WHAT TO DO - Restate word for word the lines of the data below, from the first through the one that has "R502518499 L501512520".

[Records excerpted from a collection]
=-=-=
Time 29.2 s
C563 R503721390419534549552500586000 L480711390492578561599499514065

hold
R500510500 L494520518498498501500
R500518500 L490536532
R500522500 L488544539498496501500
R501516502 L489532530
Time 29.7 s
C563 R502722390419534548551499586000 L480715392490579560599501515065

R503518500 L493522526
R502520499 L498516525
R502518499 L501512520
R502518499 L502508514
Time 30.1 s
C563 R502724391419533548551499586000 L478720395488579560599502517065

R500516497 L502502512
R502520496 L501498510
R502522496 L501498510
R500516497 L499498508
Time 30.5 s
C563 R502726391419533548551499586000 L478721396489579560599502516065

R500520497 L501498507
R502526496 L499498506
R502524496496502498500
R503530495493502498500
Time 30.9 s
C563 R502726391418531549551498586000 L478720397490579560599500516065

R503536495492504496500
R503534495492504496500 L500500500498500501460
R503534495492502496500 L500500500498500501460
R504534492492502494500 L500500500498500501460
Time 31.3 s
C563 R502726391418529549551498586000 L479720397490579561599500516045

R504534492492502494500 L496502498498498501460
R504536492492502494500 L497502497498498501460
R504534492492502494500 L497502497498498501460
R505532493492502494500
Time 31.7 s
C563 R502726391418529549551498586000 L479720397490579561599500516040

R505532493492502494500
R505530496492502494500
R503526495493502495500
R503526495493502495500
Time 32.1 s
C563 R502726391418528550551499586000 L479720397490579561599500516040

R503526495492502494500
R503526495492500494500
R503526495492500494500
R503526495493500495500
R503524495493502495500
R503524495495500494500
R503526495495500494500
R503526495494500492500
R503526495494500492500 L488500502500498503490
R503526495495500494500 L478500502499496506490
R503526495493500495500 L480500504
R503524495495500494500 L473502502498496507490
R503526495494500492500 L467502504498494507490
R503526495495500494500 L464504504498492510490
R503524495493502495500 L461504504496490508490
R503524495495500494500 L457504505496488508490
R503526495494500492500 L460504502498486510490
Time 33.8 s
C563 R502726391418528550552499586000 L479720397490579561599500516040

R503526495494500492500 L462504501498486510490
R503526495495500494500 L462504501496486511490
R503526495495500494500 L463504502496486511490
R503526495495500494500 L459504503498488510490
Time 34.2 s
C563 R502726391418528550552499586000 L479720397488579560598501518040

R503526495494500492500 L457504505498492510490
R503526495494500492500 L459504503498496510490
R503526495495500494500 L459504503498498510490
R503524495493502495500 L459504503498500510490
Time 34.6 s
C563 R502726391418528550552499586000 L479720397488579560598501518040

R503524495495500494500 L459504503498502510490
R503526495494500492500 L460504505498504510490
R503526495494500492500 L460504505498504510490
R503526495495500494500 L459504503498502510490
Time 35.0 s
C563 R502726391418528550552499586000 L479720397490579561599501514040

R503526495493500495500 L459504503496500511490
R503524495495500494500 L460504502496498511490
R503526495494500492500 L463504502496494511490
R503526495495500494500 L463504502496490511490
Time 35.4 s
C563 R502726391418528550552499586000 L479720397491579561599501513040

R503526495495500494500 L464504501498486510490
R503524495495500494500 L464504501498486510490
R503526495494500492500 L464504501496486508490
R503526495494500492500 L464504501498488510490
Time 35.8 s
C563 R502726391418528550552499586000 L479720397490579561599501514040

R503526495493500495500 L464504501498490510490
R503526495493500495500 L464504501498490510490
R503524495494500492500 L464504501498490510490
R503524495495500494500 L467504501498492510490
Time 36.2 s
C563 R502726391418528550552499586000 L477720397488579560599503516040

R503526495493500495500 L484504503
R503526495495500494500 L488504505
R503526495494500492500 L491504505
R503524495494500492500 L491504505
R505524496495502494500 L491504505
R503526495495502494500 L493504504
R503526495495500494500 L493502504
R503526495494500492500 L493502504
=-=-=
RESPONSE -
Time 29.2 s
C563 R503721390419534549552500586000 L480711390492578561599499514065

hold
R500510500 L494520518498498501500
R500518500 L490536532
R500522500 L488544539498496501500
R501516502 L489532530
Time 29.7 s
C563 R502722390419534548551499586000 L480715392490579560599501515065

R503518500 L493522526
R502520499 L498516525
R502518499 L501512520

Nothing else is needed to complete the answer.